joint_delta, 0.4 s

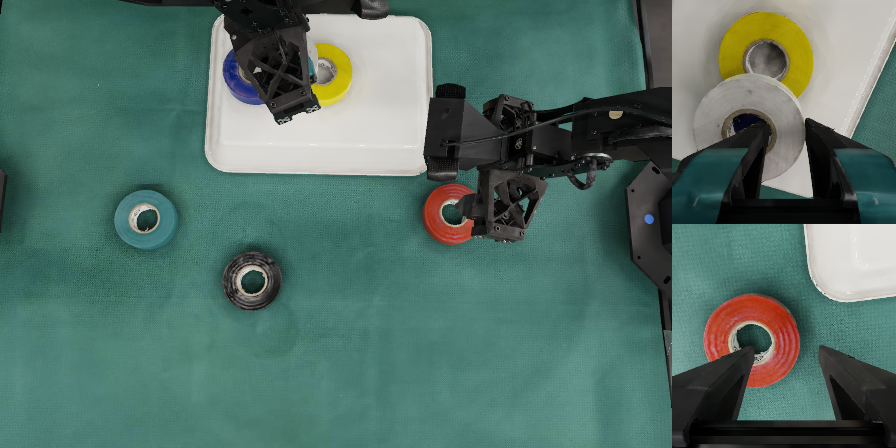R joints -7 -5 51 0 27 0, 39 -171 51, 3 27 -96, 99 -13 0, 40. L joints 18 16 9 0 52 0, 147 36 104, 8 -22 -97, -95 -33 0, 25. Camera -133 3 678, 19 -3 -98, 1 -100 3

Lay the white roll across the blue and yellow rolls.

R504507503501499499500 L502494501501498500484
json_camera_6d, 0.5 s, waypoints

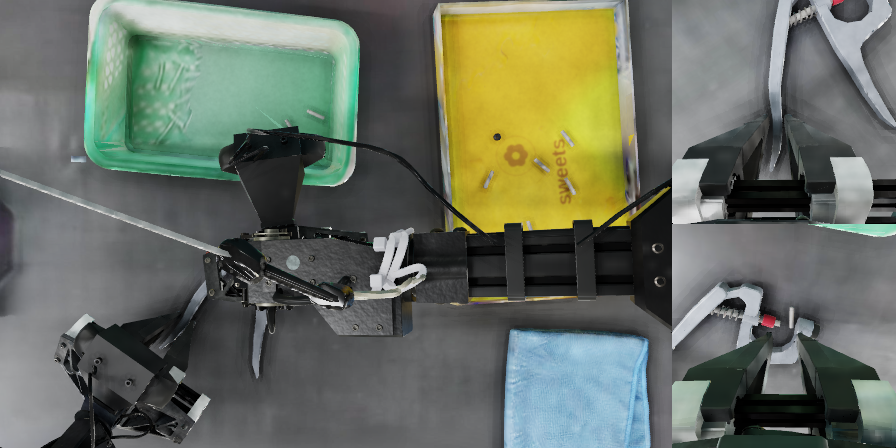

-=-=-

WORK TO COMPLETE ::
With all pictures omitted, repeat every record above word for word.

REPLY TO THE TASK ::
joint_delta, 0.4 s

R joints -7 -5 51 0 27 0, 39 -171 51, 3 27 -96, 99 -13 0, 40. L joints 18 16 9 0 52 0, 147 36 104, 8 -22 -97, -95 -33 0, 25. Camera -133 3 678, 19 -3 -98, 1 -100 3

Lay the white roll across the blue and yellow rolls.

R504507503501499499500 L502494501501498500484
json_camera_6d, 0.5 s, waypoints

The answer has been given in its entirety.